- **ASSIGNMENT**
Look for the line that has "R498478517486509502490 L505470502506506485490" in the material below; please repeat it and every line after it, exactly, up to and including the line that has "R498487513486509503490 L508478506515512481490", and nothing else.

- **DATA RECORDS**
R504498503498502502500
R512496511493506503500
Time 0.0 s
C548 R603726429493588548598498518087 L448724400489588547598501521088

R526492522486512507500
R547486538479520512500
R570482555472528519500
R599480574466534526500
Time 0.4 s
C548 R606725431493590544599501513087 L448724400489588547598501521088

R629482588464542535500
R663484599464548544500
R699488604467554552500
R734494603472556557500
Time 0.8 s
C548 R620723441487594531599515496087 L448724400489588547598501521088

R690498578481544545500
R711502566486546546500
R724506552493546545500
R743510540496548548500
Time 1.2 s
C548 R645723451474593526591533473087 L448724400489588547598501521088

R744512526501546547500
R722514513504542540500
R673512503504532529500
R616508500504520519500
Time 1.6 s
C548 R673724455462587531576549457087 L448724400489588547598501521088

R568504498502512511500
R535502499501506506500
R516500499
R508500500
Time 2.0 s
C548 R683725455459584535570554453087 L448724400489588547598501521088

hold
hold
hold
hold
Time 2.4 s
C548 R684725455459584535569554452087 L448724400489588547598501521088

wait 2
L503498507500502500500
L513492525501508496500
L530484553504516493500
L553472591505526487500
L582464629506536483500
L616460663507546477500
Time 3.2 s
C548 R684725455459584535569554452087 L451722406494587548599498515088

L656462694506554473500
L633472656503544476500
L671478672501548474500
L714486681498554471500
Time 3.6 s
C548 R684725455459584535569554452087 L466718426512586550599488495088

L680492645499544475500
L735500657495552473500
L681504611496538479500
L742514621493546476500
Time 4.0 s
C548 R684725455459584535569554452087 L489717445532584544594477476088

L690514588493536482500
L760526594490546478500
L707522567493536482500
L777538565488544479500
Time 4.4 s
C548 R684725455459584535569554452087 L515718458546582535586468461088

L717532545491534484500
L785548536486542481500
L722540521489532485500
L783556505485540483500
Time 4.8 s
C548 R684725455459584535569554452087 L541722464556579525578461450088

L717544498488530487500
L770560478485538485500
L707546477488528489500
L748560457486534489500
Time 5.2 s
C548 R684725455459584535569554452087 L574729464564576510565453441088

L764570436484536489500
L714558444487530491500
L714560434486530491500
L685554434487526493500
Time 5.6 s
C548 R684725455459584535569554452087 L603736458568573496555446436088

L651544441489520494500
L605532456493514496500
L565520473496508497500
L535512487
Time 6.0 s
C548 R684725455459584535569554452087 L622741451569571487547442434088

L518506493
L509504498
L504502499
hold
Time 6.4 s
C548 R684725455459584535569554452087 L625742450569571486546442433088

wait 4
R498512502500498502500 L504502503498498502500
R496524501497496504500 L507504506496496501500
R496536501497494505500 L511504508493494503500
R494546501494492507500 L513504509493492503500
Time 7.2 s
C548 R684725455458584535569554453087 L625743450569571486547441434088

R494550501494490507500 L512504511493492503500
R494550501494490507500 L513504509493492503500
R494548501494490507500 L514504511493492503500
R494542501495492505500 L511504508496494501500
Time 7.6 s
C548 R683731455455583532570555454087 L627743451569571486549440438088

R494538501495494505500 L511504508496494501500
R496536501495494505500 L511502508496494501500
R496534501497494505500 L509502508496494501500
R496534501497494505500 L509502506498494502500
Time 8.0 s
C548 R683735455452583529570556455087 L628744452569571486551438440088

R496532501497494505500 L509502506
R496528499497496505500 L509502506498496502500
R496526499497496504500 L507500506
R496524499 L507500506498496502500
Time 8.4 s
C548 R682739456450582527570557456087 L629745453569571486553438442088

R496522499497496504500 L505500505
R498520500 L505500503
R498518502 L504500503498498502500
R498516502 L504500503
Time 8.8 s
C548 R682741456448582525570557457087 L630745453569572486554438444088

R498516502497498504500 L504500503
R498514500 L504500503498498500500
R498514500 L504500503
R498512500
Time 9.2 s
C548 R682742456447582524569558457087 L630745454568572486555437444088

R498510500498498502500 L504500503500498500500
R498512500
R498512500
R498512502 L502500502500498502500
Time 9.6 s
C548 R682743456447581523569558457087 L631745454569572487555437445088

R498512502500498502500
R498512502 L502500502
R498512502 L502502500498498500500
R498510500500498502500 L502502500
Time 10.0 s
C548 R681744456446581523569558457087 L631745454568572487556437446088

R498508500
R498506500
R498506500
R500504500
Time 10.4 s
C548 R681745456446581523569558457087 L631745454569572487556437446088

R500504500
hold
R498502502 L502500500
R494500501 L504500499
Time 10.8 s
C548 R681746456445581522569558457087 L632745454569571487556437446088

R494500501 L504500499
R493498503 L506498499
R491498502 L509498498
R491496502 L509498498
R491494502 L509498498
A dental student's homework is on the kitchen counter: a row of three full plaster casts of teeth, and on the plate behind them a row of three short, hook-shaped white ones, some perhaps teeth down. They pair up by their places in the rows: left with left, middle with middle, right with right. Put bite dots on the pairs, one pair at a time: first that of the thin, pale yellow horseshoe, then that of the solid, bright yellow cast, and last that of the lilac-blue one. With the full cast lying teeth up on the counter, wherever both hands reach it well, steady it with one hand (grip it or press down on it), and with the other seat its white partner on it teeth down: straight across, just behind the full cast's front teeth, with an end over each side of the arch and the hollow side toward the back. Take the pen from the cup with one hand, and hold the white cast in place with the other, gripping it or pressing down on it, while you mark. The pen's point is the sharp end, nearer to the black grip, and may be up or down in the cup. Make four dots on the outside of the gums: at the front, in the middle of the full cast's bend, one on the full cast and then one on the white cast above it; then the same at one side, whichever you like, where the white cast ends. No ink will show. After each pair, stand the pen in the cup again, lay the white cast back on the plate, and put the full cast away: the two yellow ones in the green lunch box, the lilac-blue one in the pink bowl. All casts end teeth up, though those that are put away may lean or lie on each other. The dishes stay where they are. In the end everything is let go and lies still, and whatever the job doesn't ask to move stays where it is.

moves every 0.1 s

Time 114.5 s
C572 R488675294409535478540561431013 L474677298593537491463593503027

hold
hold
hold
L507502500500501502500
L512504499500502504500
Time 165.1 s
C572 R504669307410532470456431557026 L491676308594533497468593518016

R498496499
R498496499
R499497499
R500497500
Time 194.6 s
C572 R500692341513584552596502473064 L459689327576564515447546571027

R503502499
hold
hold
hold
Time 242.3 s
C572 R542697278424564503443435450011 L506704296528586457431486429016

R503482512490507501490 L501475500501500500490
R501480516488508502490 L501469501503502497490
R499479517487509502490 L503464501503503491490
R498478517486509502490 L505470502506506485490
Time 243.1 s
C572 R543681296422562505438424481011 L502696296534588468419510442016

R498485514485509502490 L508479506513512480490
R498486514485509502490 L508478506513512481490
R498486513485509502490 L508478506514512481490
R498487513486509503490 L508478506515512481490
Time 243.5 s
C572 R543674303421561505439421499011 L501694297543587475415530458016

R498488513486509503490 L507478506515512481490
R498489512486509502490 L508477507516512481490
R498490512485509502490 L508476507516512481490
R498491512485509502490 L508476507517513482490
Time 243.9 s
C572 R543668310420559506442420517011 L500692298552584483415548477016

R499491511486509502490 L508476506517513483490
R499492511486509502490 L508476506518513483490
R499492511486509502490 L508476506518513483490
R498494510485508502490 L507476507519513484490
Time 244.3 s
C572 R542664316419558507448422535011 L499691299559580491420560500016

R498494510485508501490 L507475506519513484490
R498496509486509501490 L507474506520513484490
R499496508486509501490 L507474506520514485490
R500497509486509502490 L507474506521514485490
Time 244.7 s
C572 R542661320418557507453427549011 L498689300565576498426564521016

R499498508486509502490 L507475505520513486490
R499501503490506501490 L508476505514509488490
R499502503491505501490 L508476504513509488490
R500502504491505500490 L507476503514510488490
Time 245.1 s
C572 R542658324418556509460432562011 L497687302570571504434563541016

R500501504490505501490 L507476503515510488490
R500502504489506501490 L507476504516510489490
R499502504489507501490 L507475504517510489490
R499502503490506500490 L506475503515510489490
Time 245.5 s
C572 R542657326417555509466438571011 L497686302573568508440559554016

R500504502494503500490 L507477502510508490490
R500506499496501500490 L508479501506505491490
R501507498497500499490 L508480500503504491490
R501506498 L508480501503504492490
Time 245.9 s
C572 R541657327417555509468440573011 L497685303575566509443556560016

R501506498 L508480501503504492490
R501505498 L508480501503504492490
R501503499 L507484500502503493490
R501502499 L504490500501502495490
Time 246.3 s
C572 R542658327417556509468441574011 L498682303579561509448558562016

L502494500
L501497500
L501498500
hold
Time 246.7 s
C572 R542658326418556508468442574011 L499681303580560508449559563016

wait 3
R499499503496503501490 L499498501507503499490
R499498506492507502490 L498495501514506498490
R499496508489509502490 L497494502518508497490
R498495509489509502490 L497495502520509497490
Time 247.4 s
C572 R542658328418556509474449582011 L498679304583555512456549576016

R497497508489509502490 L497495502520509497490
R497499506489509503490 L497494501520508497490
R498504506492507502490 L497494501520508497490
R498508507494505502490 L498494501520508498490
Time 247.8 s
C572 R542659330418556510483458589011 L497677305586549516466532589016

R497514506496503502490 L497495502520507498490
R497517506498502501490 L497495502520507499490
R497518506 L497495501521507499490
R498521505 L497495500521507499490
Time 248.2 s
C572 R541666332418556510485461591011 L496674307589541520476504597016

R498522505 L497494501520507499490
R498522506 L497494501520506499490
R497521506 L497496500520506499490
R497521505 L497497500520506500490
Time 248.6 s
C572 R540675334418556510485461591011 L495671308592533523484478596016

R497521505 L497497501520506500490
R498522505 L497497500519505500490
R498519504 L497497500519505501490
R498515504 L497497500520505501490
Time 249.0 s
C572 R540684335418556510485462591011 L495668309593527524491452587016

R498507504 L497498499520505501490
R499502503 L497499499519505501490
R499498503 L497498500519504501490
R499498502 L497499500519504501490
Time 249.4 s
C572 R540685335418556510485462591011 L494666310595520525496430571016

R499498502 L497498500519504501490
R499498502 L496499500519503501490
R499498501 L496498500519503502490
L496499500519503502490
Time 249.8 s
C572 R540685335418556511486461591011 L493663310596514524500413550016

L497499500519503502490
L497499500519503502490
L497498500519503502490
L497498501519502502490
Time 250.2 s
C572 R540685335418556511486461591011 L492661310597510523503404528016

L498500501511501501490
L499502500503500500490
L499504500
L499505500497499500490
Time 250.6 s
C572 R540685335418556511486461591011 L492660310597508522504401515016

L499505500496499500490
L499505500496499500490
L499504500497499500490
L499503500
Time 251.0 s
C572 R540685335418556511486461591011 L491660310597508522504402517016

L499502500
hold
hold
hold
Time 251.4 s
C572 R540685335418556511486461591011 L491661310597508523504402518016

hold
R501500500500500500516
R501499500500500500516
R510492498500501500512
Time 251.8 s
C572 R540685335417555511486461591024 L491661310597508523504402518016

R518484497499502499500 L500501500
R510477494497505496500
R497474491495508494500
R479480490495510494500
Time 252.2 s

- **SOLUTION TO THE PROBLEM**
R498478517486509502490 L505470502506506485490
Time 243.1 s
C572 R543681296422562505438424481011 L502696296534588468419510442016

R498485514485509502490 L508479506513512480490
R498486514485509502490 L508478506513512481490
R498486513485509502490 L508478506514512481490
R498487513486509503490 L508478506515512481490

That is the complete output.